There were also several questions about plans to restock the millpond with fish. DNR area fisheries supervisor Tom Meronek said they can probably restock with panfish, pike, largemouth bass and maybe bluegill.

Millpond resident Robert Sijgers tried several times to ask about the cost of the drawdown to him and his neighbors.

“You’re talking to people who had nothing to do with making the decision,” Kitchens said.

Later Sijgers asked, “How does drawdown take care of the steady source of nutrients?” He was alluding to farm runoff in the millpond watershed.

“You continue to work on the watershed,” Johnson said. “It’s like eating an elephant – one bite at a time,” to which Sijgers responded, “The land of the free or North Korea?”

Kitchens pointed out that Door County’s Soil and Water Conservation Department “is known throughout the state as being aggressive” on nutrient management plans for farmers. “We are working on this,” he said.

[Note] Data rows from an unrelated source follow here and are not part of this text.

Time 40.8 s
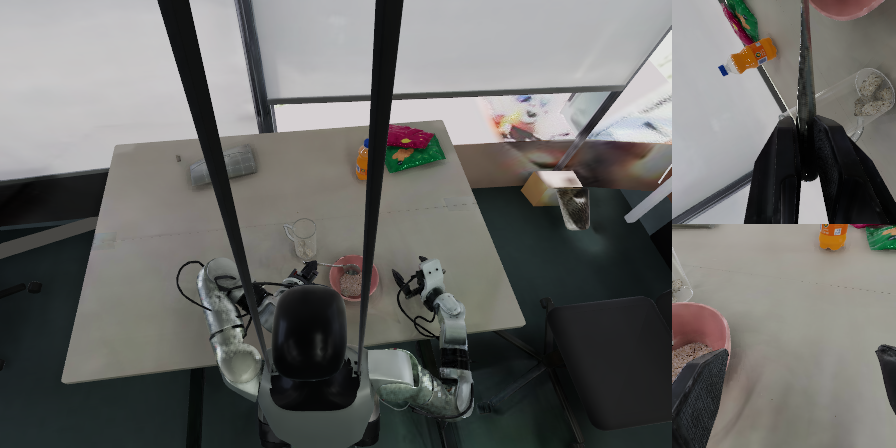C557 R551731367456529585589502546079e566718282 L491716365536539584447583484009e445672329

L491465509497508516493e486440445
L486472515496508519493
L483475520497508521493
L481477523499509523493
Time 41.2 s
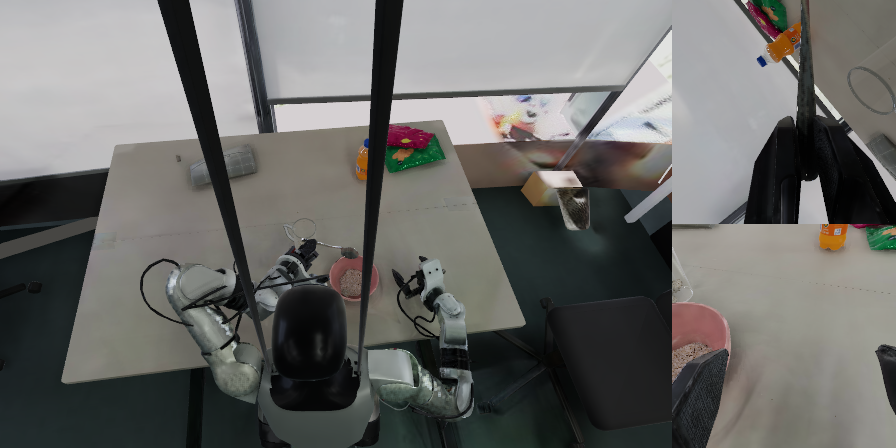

“Management is sacrifice,” Johnson said. “It puts everybody out. It’s change. I get it.”

A woman suggested Kitchens introduce legislation that when one county does something that will affect a neighboring county, it has to be conducted as a regional issue, with both counties making decisions.

Kitchens said it was unfortunate that Kewaunee County was left out of the process in making the decision, but ultimately, the water quality of the Ahnapee River should improve after the drawdown and the millpond is refilled in 2021.